I would applaud our friend's stealth, but between the driving rain and the advancing age of my companion - Miss Crawley having arrived separately and rather earlier - I am not surprised that he went reasonably undetected, and as soon as we arrived we were rather ushered into the company of the Lord, as he had been overheard muttering about some kind of approaching power and it was hoped we might be able to tease out more of the sense of it.

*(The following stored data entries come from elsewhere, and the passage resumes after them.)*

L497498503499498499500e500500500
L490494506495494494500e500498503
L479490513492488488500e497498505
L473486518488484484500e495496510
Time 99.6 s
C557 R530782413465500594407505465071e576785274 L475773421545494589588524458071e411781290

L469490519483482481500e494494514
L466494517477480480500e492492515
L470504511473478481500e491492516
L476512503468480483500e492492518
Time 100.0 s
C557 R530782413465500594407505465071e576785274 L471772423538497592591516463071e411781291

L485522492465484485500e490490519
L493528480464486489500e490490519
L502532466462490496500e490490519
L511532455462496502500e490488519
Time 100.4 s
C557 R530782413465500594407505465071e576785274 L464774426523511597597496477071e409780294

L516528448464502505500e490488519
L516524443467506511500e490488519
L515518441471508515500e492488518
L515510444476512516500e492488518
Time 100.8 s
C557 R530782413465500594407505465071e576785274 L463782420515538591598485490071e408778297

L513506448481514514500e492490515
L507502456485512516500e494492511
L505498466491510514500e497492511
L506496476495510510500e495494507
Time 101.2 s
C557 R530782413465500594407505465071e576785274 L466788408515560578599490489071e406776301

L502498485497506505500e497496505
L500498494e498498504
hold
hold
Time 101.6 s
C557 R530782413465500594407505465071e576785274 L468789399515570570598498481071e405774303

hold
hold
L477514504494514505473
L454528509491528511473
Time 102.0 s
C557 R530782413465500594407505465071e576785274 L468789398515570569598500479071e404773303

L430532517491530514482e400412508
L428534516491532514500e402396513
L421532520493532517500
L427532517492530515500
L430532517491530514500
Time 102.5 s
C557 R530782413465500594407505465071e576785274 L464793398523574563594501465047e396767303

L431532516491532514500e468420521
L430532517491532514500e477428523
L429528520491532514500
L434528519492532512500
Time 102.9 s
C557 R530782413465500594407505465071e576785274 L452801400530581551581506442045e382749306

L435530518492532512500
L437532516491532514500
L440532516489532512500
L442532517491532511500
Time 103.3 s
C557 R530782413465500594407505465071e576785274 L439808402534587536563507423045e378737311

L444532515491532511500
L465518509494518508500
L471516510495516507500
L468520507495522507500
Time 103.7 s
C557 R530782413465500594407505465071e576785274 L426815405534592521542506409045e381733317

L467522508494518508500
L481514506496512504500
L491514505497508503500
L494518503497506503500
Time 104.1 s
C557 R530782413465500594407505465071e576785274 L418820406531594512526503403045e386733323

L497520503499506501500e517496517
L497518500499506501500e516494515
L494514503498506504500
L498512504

While we were having little success - he would scarcely be drawn on the matter, although he did explain it as some great force searching for their festivities, and had wandered off into another of his little rants on the subject of the inaccuracies in human representation of the fair folk - at least one potential cause swiftly made itself apparent. No, not our friend here - but instead an unmistakable trumpeting, as of the Royal Guard itself!"
"Oh, the great and mighty Royal Guard of Oberon." Merlin's tone faintly dripped with sarcasm, but he gestured for the story to continue. "Do tell, are they still grubbing round with those insects that he was so proud of taming?"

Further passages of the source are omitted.